Kohli, whose 235 in Mumbai has left him averaging 128.00 in the four matches so far, came into the series with a point to prove against England. In nine previous Tests against them, he averaged just 20.12 with a single score over 50.
He struggled particularly badly on the 2014 tour of England. With England frustrating him with a line outside off stump, he was drawn into dangerous, impatient strokes against the moving ball and ended the series with an average of just 13.40. Anderson dismissed him four times.
Speaking before the start of this series, Kohli said: "I can put it very simply as that was a phase I didn't perform very well, and it happened to be England. Could have been any other country in the world. I just take it as a setback in my career, and not motivate myself in a way that I have to prove people wrong or have to do something special against a particular opposition. For me, I'm playing a cricket ball, be it any game, any opposition, anywhere in the world. Those things do not change for me so I don't put those things in my head."
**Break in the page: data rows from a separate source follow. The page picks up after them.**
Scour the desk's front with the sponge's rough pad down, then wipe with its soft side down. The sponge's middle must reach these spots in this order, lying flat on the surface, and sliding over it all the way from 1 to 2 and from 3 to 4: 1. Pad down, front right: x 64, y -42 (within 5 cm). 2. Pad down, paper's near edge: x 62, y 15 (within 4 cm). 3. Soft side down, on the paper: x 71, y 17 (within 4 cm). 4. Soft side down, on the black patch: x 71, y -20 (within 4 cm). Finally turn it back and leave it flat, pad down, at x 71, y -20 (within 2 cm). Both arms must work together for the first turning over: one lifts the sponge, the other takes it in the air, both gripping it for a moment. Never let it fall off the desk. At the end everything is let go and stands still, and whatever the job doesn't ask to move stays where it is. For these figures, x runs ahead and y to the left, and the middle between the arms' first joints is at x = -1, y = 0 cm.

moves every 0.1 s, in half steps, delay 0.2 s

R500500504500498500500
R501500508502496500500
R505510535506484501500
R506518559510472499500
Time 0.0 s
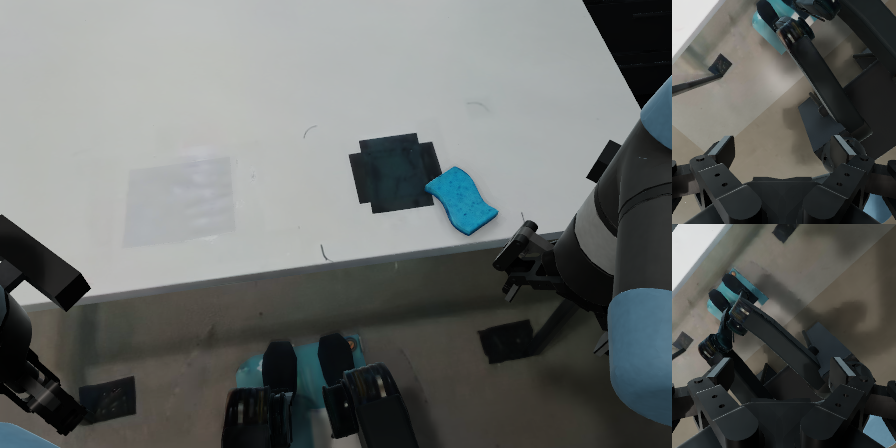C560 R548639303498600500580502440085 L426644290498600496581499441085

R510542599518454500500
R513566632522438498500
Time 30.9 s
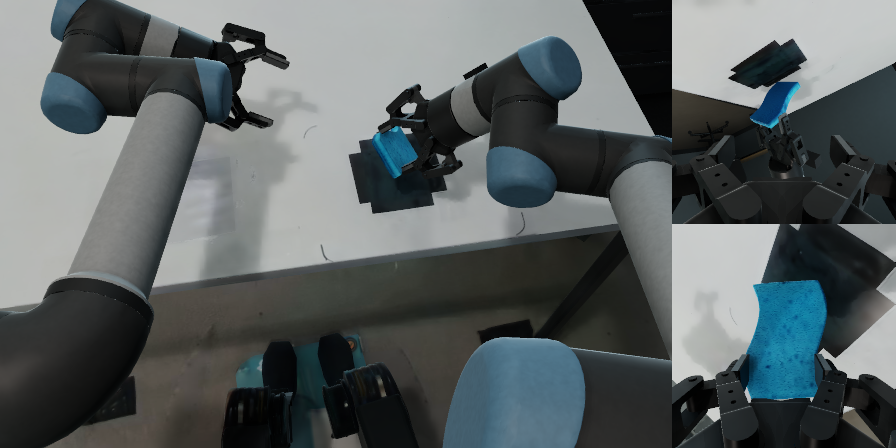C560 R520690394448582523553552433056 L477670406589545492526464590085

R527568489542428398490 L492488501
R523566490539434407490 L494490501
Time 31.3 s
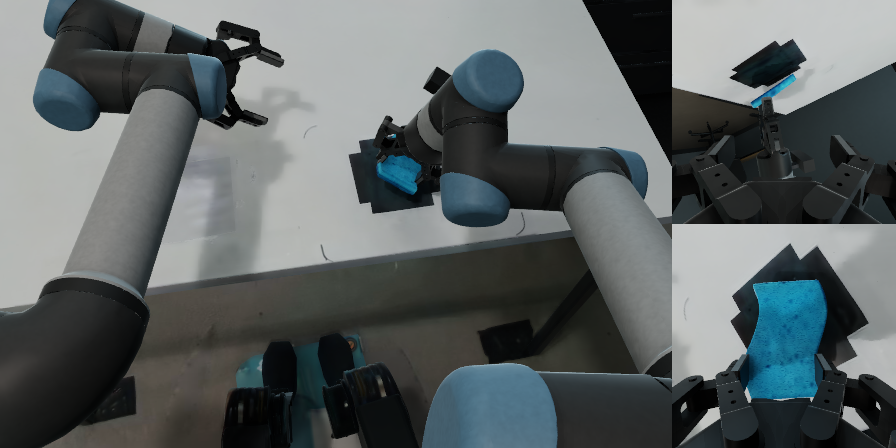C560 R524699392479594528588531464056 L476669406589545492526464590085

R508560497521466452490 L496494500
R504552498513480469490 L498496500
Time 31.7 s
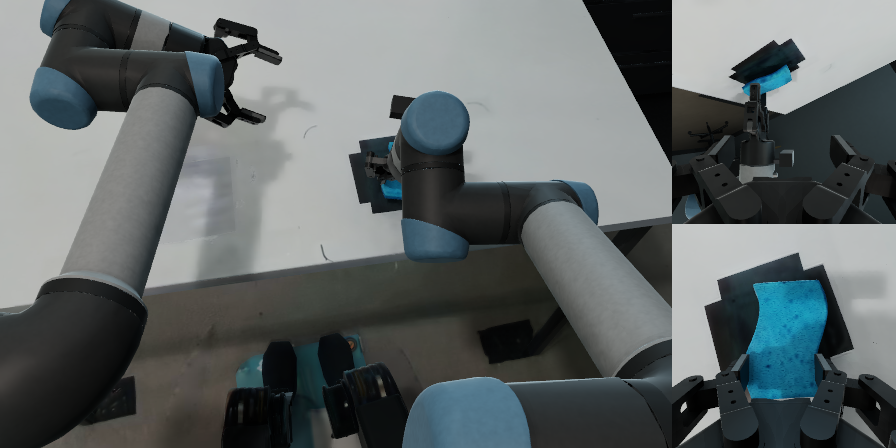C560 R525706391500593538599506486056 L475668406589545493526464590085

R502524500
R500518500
Kohli has made his point even more eloquently with the bat. On the same surfaces on which England have, since Rajkot, struggled, he has two centuries and four others scores of 40 and above. He has consistently proved a significant obstacle for England and, having ensured his team would leave with a draw in the first Test, made centuries in Visakhapatnam and Mumbai.
Perhaps his best performance came in the second innings in Visakhapatnam, where he made 81 out of a total of 204 despite a pitch of uneven bounce and against an England attack gaining lateral movement with the ball. It was masterful batting and further evidence that Kohli is a vastly improved player since the last time he faced England.
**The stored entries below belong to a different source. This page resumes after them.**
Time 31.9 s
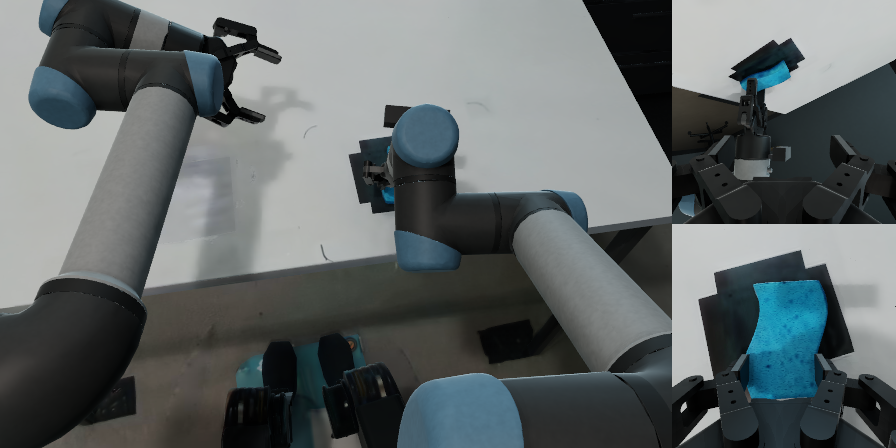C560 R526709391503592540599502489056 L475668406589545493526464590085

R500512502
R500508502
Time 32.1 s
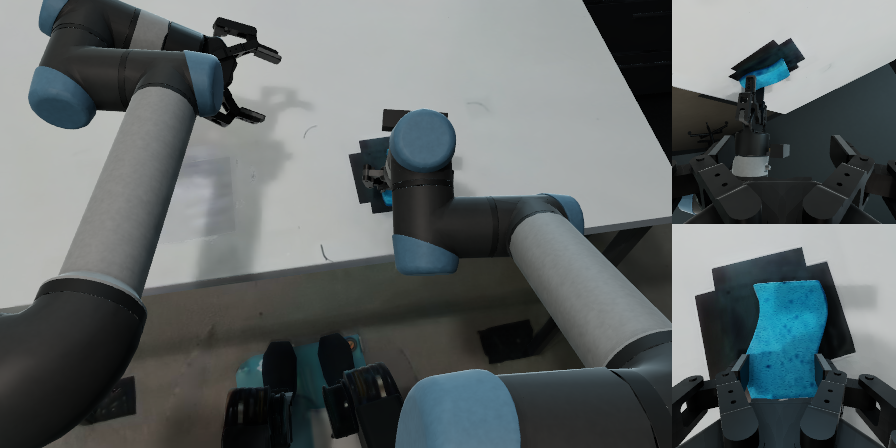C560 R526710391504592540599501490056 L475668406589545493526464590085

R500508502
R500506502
Anderson, however, remains unconvinced. He suggested that Kohli is not so much an improved batsman, as a batsman playing in conditions that do not exploit his "technical deficiencies".
"I'm not sure he's changed," Anderson said. "I just think any technical deficiencies he's got aren't in play out here. The wickets just take that out of the equation.
"We had success against him in England, but the pace of the pitches over here just take any flaws he has out of the equation. There's not that pace in the wicket to get the nicks, like we did against him in England with a bit more movement. Pitches like this suit him down to the ground.
"When that's not there, he's very much suited to playing in these conditions. He's a very good player of spin and if you're not bang on the money and don't take your chances, he'll punish you. We tried to stay patient against him, but he just waits and waits and waits. He just played really well."
Anderson took a similarly unflattering view of India's spinners. While R Ashwin and Ravindra Jadeja have 39 wickets between them in the series, Anderson said: "I'm not sure they're too difficult to handle."
He did admit, however, that England had endured their "worst morning of the tour from a bowling point of view" on the fourth day in Mumbai.
"It is immensely frustrating," he said. "Coming to the ground this morning, we needed to get three wickets. If we could get them we're still well in the game. Unfortunately we didn't bowl as well as we could have first thing. The ball started flying around and then they got settled and managed to put on a big partnership."
Despite going into the final day 49 runs behind and with only four wickets in hand, Anderson insisted that England still had a chance of the win they need to stay in the series.
"We're going to come and try to fight our way back into this game if we can," he said. "We're 50 runs behind. If we can bat with the positive intent we showed today, there's no reason why we can't get a hundred ahead of them and then try to put some pressure on them with the ball."